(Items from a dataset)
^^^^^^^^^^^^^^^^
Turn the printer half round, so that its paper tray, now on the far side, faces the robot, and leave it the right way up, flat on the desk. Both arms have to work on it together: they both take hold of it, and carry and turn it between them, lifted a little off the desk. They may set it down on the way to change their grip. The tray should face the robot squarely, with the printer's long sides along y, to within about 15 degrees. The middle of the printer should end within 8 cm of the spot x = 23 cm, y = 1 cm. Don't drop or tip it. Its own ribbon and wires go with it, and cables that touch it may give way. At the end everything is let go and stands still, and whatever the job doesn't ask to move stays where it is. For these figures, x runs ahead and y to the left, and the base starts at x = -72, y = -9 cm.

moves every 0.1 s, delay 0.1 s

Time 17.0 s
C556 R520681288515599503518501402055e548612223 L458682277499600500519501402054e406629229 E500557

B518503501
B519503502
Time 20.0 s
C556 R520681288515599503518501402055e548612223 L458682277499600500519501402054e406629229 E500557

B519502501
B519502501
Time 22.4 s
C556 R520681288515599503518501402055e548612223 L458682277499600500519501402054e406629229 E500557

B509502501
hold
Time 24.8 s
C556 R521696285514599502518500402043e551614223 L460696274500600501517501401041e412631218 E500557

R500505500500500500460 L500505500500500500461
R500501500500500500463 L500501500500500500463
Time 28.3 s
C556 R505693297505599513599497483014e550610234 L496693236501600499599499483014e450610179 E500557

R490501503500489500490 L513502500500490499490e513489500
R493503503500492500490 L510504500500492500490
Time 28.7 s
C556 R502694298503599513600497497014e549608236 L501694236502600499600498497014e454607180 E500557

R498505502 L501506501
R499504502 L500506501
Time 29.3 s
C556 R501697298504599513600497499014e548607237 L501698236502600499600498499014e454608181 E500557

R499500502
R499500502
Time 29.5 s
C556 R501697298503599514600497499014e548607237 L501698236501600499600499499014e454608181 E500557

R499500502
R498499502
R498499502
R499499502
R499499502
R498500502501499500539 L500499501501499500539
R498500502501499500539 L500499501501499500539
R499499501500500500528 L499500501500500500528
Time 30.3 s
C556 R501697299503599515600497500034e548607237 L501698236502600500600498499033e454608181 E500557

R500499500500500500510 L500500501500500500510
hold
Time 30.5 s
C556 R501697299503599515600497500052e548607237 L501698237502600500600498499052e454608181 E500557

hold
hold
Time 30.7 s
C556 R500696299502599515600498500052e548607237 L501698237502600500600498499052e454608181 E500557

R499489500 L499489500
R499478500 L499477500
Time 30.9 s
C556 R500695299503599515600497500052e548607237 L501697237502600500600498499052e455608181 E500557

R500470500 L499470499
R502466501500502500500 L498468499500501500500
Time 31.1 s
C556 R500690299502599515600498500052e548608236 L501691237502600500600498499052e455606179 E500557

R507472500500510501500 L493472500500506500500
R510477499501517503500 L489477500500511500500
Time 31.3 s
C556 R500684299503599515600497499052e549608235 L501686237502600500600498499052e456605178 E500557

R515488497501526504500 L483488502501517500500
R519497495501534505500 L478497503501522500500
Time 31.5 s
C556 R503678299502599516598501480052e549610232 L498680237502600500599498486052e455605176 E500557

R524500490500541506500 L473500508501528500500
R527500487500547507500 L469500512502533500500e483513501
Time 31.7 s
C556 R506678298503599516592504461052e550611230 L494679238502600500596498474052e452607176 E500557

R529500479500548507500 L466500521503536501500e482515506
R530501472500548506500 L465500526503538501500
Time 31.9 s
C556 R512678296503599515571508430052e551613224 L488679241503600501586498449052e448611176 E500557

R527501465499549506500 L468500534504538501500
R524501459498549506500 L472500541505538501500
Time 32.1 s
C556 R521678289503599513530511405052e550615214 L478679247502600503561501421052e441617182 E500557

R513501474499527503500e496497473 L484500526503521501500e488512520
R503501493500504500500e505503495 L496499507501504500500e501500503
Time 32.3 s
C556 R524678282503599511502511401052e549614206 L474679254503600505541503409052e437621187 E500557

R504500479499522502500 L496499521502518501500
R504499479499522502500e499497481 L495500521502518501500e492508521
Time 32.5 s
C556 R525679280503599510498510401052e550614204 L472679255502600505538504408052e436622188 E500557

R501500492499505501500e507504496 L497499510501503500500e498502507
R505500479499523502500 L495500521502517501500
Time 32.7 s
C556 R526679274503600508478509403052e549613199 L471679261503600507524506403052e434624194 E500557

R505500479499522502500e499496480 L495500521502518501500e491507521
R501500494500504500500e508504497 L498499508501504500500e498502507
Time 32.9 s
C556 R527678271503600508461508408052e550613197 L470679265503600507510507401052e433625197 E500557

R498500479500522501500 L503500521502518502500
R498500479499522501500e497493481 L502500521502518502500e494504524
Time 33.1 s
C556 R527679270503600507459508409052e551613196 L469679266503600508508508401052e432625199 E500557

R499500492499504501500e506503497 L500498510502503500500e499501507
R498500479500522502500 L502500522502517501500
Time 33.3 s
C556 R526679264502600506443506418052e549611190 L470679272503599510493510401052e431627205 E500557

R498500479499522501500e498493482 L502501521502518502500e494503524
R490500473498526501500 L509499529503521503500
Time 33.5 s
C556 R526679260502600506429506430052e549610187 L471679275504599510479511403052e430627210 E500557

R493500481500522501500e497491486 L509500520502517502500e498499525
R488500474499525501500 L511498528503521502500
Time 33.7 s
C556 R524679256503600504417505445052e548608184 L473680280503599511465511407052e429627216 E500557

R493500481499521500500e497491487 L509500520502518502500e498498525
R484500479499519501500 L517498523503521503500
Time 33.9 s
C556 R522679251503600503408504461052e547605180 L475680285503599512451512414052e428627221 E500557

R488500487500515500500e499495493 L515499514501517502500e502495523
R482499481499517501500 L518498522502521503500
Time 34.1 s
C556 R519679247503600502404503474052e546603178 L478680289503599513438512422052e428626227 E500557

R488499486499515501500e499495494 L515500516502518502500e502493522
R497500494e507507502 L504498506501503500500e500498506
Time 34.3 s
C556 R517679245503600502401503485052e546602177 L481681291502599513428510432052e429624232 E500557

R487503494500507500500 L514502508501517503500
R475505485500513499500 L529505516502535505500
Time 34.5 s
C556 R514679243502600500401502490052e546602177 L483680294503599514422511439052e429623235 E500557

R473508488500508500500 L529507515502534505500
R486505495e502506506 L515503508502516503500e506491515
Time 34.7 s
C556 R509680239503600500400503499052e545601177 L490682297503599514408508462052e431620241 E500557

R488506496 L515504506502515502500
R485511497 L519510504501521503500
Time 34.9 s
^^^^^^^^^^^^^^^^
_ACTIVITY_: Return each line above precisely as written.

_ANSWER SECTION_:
Turn the printer half round, so that its paper tray, now on the far side, faces the robot, and leave it the right way up, flat on the desk. Both arms have to work on it together: they both take hold of it, and carry and turn it between them, lifted a little off the desk. They may set it down on the way to change their grip. The tray should face the robot squarely, with the printer's long sides along y, to within about 15 degrees. The middle of the printer should end within 8 cm of the spot x = 23 cm, y = 1 cm. Don't drop or tip it. Its own ribbon and wires go with it, and cables that touch it may give way. At the end everything is let go and stands still, and whatever the job doesn't ask to move stays where it is. For these figures, x runs ahead and y to the left, and the base starts at x = -72, y = -9 cm.

moves every 0.1 s, delay 0.1 s

Time 17.0 s
C556 R520681288515599503518501402055e548612223 L458682277499600500519501402054e406629229 E500557

B518503501
B519503502
Time 20.0 s
C556 R520681288515599503518501402055e548612223 L458682277499600500519501402054e406629229 E500557

B519502501
B519502501
Time 22.4 s
C556 R520681288515599503518501402055e548612223 L458682277499600500519501402054e406629229 E500557

B509502501
hold
Time 24.8 s
C556 R521696285514599502518500402043e551614223 L460696274500600501517501401041e412631218 E500557

R500505500500500500460 L500505500500500500461
R500501500500500500463 L500501500500500500463
Time 28.3 s
C556 R505693297505599513599497483014e550610234 L496693236501600499599499483014e450610179 E500557

R490501503500489500490 L513502500500490499490e513489500
R493503503500492500490 L510504500500492500490
Time 28.7 s
C556 R502694298503599513600497497014e549608236 L501694236502600499600498497014e454607180 E500557

R498505502 L501506501
R499504502 L500506501
Time 29.3 s
C556 R501697298504599513600497499014e548607237 L501698236502600499600498499014e454608181 E500557

R499500502
R499500502
Time 29.5 s
C556 R501697298503599514600497499014e548607237 L501698236501600499600499499014e454608181 E500557

R499500502
R498499502
R498499502
R499499502
R499499502
R498500502501499500539 L500499501501499500539
R498500502501499500539 L500499501501499500539
R499499501500500500528 L499500501500500500528
Time 30.3 s
C556 R501697299503599515600497500034e548607237 L501698236502600500600498499033e454608181 E500557

R500499500500500500510 L500500501500500500510
hold
Time 30.5 s
C556 R501697299503599515600497500052e548607237 L501698237502600500600498499052e454608181 E500557

hold
hold
Time 30.7 s
C556 R500696299502599515600498500052e548607237 L501698237502600500600498499052e454608181 E500557

R499489500 L499489500
R499478500 L499477500
Time 30.9 s
C556 R500695299503599515600497500052e548607237 L501697237502600500600498499052e455608181 E500557

R500470500 L499470499
R502466501500502500500 L498468499500501500500
Time 31.1 s
C556 R500690299502599515600498500052e548608236 L501691237502600500600498499052e455606179 E500557

R507472500500510501500 L493472500500506500500
R510477499501517503500 L489477500500511500500
Time 31.3 s
C556 R500684299503599515600497499052e549608235 L501686237502600500600498499052e456605178 E500557

R515488497501526504500 L483488502501517500500
R519497495501534505500 L478497503501522500500
Time 31.5 s
C556 R503678299502599516598501480052e549610232 L498680237502600500599498486052e455605176 E500557

R524500490500541506500 L473500508501528500500
R527500487500547507500 L469500512502533500500e483513501
Time 31.7 s
C556 R506678298503599516592504461052e550611230 L494679238502600500596498474052e452607176 E500557

R529500479500548507500 L466500521503536501500e482515506
R530501472500548506500 L465500526503538501500
Time 31.9 s
C556 R512678296503599515571508430052e551613224 L488679241503600501586498449052e448611176 E500557

R527501465499549506500 L468500534504538501500
R524501459498549506500 L472500541505538501500
Time 32.1 s
C556 R521678289503599513530511405052e550615214 L478679247502600503561501421052e441617182 E500557

R513501474499527503500e496497473 L484500526503521501500e488512520
R503501493500504500500e505503495 L496499507501504500500e501500503
Time 32.3 s
C556 R524678282503599511502511401052e549614206 L474679254503600505541503409052e437621187 E500557

R504500479499522502500 L496499521502518501500
R504499479499522502500e499497481 L495500521502518501500e492508521
Time 32.5 s
C556 R525679280503599510498510401052e550614204 L472679255502600505538504408052e436622188 E500557

R501500492499505501500e507504496 L497499510501503500500e498502507
R505500479499523502500 L495500521502517501500
Time 32.7 s
C556 R526679274503600508478509403052e549613199 L471679261503600507524506403052e434624194 E500557

R505500479499522502500e499496480 L495500521502518501500e491507521
R501500494500504500500e508504497 L498499508501504500500e498502507
Time 32.9 s
C556 R527678271503600508461508408052e550613197 L470679265503600507510507401052e433625197 E500557

R498500479500522501500 L503500521502518502500
R498500479499522501500e497493481 L502500521502518502500e494504524
Time 33.1 s
C556 R527679270503600507459508409052e551613196 L469679266503600508508508401052e432625199 E500557

R499500492499504501500e506503497 L500498510502503500500e499501507
R498500479500522502500 L502500522502517501500
Time 33.3 s
C556 R526679264502600506443506418052e549611190 L470679272503599510493510401052e431627205 E500557

R498500479499522501500e498493482 L502501521502518502500e494503524
R490500473498526501500 L509499529503521503500
Time 33.5 s
C556 R526679260502600506429506430052e549610187 L471679275504599510479511403052e430627210 E500557

R493500481500522501500e497491486 L509500520502517502500e498499525
R488500474499525501500 L511498528503521502500
Time 33.7 s
C556 R524679256503600504417505445052e548608184 L473680280503599511465511407052e429627216 E500557

R493500481499521500500e497491487 L509500520502518502500e498498525
R484500479499519501500 L517498523503521503500
Time 33.9 s
C556 R522679251503600503408504461052e547605180 L475680285503599512451512414052e428627221 E500557

R488500487500515500500e499495493 L515499514501517502500e502495523
R482499481499517501500 L518498522502521503500
Time 34.1 s
C556 R519679247503600502404503474052e546603178 L478680289503599513438512422052e428626227 E500557

R488499486499515501500e499495494 L515500516502518502500e502493522
R497500494e507507502 L504498506501503500500e500498506
Time 34.3 s
C556 R517679245503600502401503485052e546602177 L481681291502599513428510432052e429624232 E500557

R487503494500507500500 L514502508501517503500
R475505485500513499500 L529505516502535505500
Time 34.5 s
C556 R514679243502600500401502490052e546602177 L483680294503599514422511439052e429623235 E500557

R473508488500508500500 L529507515502534505500
R486505495e502506506 L515503508502516503500e506491515
Time 34.7 s
C556 R509680239503600500400503499052e545601177 L490682297503599514408508462052e431620241 E500557

R488506496 L515504506502515502500
R485511497 L519510504501521503500
Time 34.9 s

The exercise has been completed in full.